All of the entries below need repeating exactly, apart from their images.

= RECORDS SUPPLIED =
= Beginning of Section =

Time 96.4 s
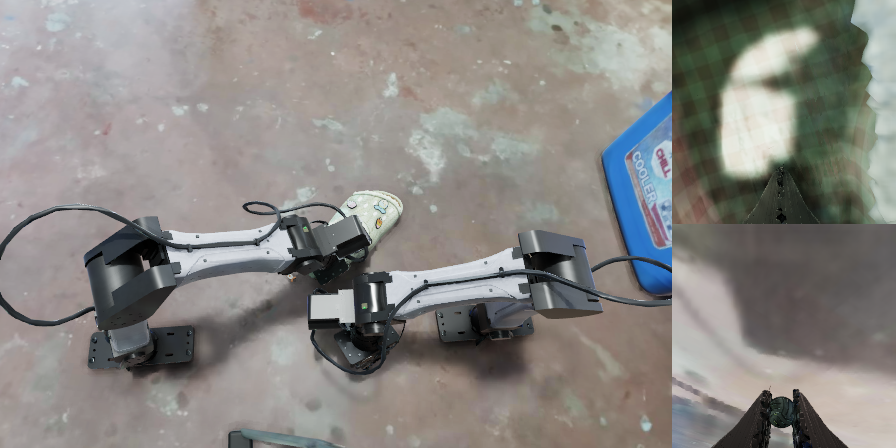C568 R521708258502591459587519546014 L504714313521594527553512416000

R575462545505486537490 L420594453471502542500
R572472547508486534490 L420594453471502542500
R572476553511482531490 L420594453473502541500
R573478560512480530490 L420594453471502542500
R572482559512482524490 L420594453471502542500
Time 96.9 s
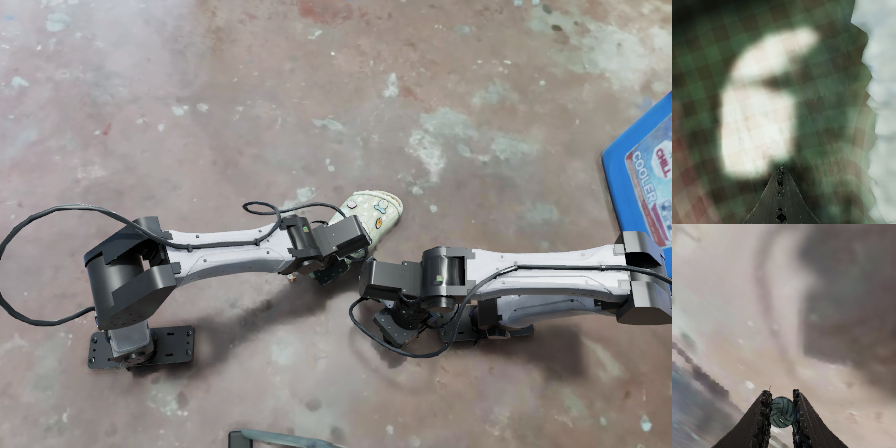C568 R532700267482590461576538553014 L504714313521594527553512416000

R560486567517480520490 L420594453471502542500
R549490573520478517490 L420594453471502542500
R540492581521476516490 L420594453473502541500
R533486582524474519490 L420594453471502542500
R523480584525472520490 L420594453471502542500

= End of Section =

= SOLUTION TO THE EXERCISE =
Time 96.4 s
C568 R521708258502591459587519546014 L504714313521594527553512416000

R575462545505486537490 L420594453471502542500
R572472547508486534490 L420594453471502542500
R572476553511482531490 L420594453473502541500
R573478560512480530490 L420594453471502542500
R572482559512482524490 L420594453471502542500
Time 96.9 s
C568 R532700267482590461576538553014 L504714313521594527553512416000

R560486567517480520490 L420594453471502542500
R549490573520478517490 L420594453471502542500
R540492581521476516490 L420594453473502541500
R533486582524474519490 L420594453471502542500
R523480584525472520490 L420594453471502542500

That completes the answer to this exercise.